Today Brother Walter from Saint John’s Abbey came by the retreat center where I work to give me a bag of late watercress. He knows I love it– it’s the very first vegetable of the season, growing in the shallows of spring-fed lakes. This particular patch was planted, or maybe just discovered, by Father Godfrey Diekmann, another monk at Saint John’s Abbey who was known both for his role advocating for the vernacular in the Catholic Mass during the Second Vatican Council and his expertise in cultivating, finding and identifying mushrooms in the abbey’s woods. In year’s past I’ve gone out there with Brother Walter, wearing his high rubber boots, and held the bucket for harvesting.

I’ve been craving fresh greens, reading recipes for soups made with peas, spinach, mint, chives, even lettuces thrown in. With my bag of watercress, I knew what my next stop would be: to the food co-op for leeks. I had the rest of what I needed at home (including garden chives) and found an excellent watercress soup on epicurious.com. (The recipe calls for pan-seared scallops, but I just made the soup.) Here is the recipe as I made it (warning: I totally fudged the quantities).
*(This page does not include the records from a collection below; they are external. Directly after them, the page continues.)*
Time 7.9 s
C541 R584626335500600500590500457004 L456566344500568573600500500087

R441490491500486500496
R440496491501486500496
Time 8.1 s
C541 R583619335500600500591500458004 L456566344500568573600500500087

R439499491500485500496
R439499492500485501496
Reviewers recommend the soup cold as well, and with such things as creme fraiche and caviar on top. They call it vichyssoise, which sounds better than Cream of Watercress I guess. I call it spring goodness!

Cream of Watercress Soup

3 tablespoons butter
2 large leeks (white and pale green parts only), chopped
4 red potatoes cut into 1-inch pieces (3 cups, I didn’t bother peeling them)
1 quart vegetable or chicken broth; 1/2 cup or so of white wine
2 bunches watercress, trimmed and large stems removed, coarsely chopped (3-4 cups)
1/2 cup sour cream or to your liking (I put in a couple Tbs.)
whole milk (to thin the soup, but my soup was plenty thin without milk)
chives (for garnish)
salt and pepper to taste
Watercress sprigs (for garnish)

Melt butter in heavy large saucepan over medium-high heat. Add leeks and potatoes; sauté until leeks are tender, about 4 minutes. Add broth. Bring to simmer. Reduce heat to medium-low. Cover; simmer until potatoes are tender, stirring occasionally, about 20 minutes. Remove from heat. Add chopped watercress. Cover; let stand until watercress wilts, about 5 minutes.
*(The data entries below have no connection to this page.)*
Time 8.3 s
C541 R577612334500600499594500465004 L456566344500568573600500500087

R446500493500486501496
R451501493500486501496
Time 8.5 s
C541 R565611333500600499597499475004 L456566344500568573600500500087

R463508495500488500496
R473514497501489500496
Puree the soup in blender or with stick blender. Return soup to saucepan. Whisk in sour cream. Thin soup with milk to desired consistency. Season to taste with salt and pepper. (Can be prepared 1 day ahead. Cool slightly. Refrigerate uncovered until cold, then cover and refrigerate.) Stir soup over low heat just until heated through (do not boil).

Ladle soup into bowls. Garnish with watercress sprigs and/or chives and serve.